This Christmas Eve afternoon I read the story of the birth of Jesus with five Spanish-speaking men at Washington State Reformatory. After reading Luke 2:1-7 I sought ways to engage prisoners especially sad to be separated from their families over Christmas.
We notice that Joseph and Mary were forced to go to Bethlehem to comply with a “count” (census) ordered by the Roman Empire (inmates have at least two mandatory counts daily, while most of us may experience one census in our lives). A Messiah liberator was supposed to come from this city of David, and it already intrigues the men that he’s showing up under the radar in this way.
Mary had to give birth in a barn, as all the motels were full. They must have been poor as she wrapped baby Jesus is rags and laid him in a feeding trough for a cradle. It seems to comfort the men that Joseph, Mary and baby Jesus, like them, were forced to be separated from family and friends that first Christmas—until God provided…
We talk about how there in the same region as the humble birth, an angel of the Lord suddenly stood before shepherds who were staying out watching their sheep in the fields all night. The glory of the Lord was all around them and they were terrified. But the angel told them:
“Do not be afraid; for look, I bring you good news of great joy which will be for all the people; for today in the city of David there has been born for you a Savior, who is Christ the Lord (v. 10-11).

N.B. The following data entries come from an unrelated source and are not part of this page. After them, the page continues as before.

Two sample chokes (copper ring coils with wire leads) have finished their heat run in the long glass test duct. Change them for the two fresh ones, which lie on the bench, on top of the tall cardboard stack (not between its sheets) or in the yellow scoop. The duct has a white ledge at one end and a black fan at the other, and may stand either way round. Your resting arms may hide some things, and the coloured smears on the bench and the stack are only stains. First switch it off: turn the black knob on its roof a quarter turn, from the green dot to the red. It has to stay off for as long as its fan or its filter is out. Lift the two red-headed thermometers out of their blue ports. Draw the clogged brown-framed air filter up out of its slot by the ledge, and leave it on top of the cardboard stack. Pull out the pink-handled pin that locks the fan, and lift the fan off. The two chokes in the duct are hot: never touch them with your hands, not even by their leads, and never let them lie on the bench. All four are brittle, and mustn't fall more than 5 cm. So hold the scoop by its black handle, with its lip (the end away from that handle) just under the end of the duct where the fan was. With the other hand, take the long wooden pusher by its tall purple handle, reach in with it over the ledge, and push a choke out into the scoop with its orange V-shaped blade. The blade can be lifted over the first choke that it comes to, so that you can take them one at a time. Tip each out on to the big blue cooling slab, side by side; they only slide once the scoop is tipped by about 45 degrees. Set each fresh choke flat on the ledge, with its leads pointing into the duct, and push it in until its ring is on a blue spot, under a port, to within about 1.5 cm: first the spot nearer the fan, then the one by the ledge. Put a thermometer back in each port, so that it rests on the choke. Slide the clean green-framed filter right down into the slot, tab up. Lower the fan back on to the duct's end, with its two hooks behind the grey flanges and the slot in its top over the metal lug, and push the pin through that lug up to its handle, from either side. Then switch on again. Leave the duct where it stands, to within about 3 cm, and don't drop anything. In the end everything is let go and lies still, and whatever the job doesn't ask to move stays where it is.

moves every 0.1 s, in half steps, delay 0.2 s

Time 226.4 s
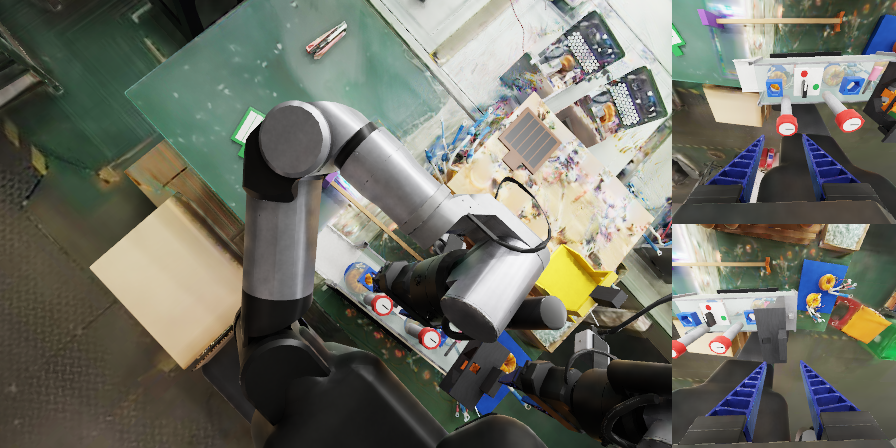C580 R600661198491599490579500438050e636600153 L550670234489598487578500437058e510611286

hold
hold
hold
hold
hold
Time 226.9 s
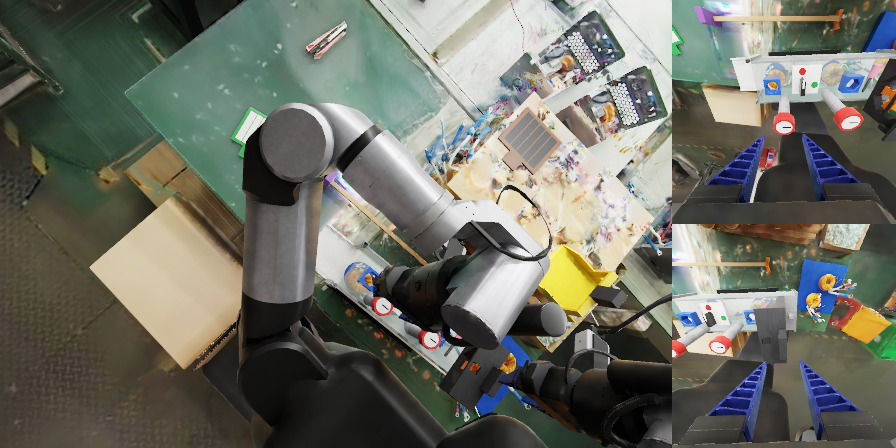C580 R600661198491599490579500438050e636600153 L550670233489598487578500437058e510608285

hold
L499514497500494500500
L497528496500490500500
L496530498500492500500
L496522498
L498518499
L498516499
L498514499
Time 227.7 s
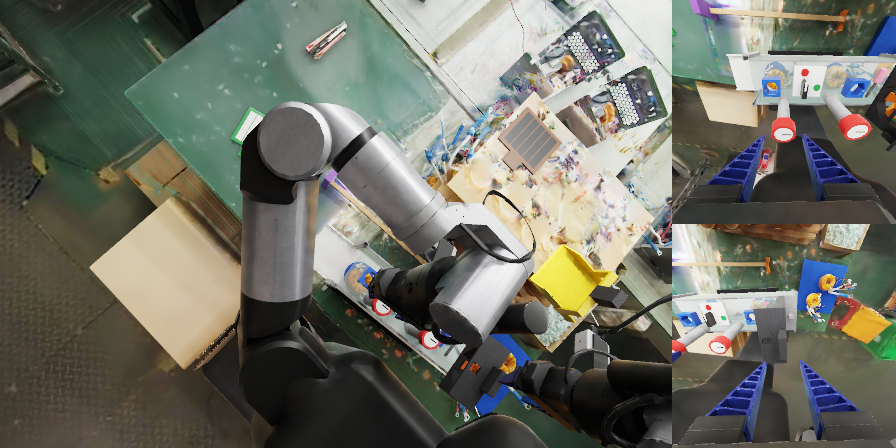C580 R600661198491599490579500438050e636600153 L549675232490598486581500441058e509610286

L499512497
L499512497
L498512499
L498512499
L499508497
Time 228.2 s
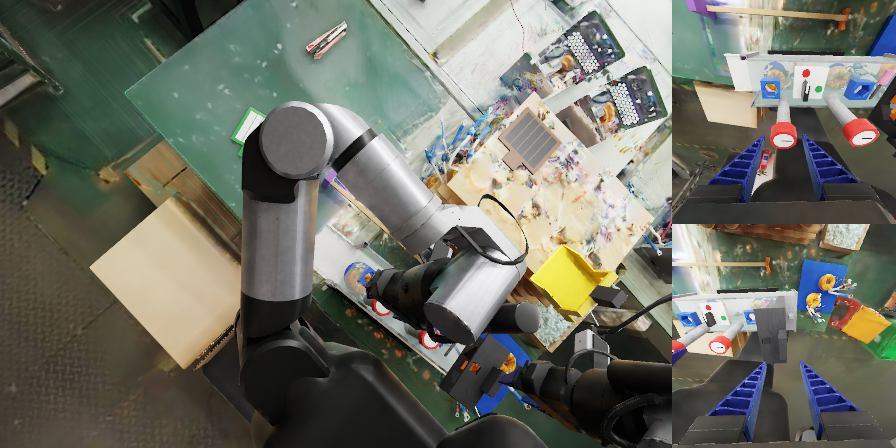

I ask the men what they think the “for you” means, and why God sent an angel to humble shepherds to tell them about the birth of his son instead of to rich people or religious leaders.
“The shepherds were the only ones awake in the middle of the night, and were probably the only ones available and willing to go in the dark to track down a poor couple and a newborn in some stable,” says Rogelio, a Chicano man nearly twenty years into a forty-six year sentence.
We talk about the clues the angel gave, special signs for the shepherds that would help them identify the Savior Jesus:
“This will be a sign for you: you will find a baby wrapped in cloths and lying in a manger.”
The humble attire and location of the Christ child identifies him with the inmates in ways that continue, showing us the kinds of clues we should be looking for.
I ask a humble 36-year-old indigenous Guatemalan man named Vicente who is ten years into a twenty-year sentence how the angel would describe the place where he was born.
“I was born in a shack made of wood slats in a village of Huehuetenango. We slept under sheep skins,” he says.
We read how more angels show up in the fields, praising God and saying “Glory to God in the highest, and on earth peace among men with whom he is pleased.”
The men don’t understand why God was for some reason pleased with these shepherds, because they can’t see anything about them that would have qualified them to be the first witnesses of the baby Jesus- Savior King. Everyone is in agreement though, that God was eager to share his joy at the birth of his son, and the shepherds were keeping watch, available and chosen– to celebrate Christmas with them.
I ask the men if any of them had ever seen an angel. The first two men say they haven’t.
“I have!” says Vicente, with confidence that gets everyone’s attention.
“Two times!” he emphasizes, lifting his hand and showing us two fingers.
He goes on to share how earlier in the year he was dying of leukemia and was taken by a prison guard to a big hospital in Seattle. As he lay there he was suddenly enveloped in a bright light and heard a voice say: “No, it’s not his time yet.”
Then an angel went to my feet and another to my head. The one by my head said: “We’re not going to take you. You will be healed.”
He awoke and was well enough to return to prison, but then the leukemia flared up again and he was hospitalized in the prison. For three months he had been suffering from a terrible, constant headache. He was asleep when the same two angles appeared to him again in a dream, one at his feet and another at his head. The angel at his head put a hand on his head and told him he was healed. When he awoke his headache was gone. Blood tests now show there is no sign of leukemia.
Rogelio points out how Vicente’s photos on his inmate ID badge shows a pale, emaciated face that contrasts with his dark, healthy face now. We all stop for a moment to look at his badge and him and he grins with contentment.
Vicente’s face shines as he tells the group how he became a believer in Jesus while in solitary confinement five years before.
“When I was in the hole I heard testimonies of guys from other prisons who had killed people, were doing 60 years, heads of gangs. But God touched them. Now they are not gang members. Now they are not about beating people up. Now they are soldiers of God. I got on my knees and I prayed. I was at Coyote Ridge Prison. It was 2012.”
We read the final verse: “The shepherds went back, glorifying and praising God for all that they had heard and seen, just as had been told them.”
Jesus’ first witnesses are humble shepherds working graveyard shifts. Now they include people like Vicente, prisoners in solitary confinement and many others whose stories are yet to be heard—yours and mine included. May we find ourselves watching and waiting for good tidings of great joy for all people.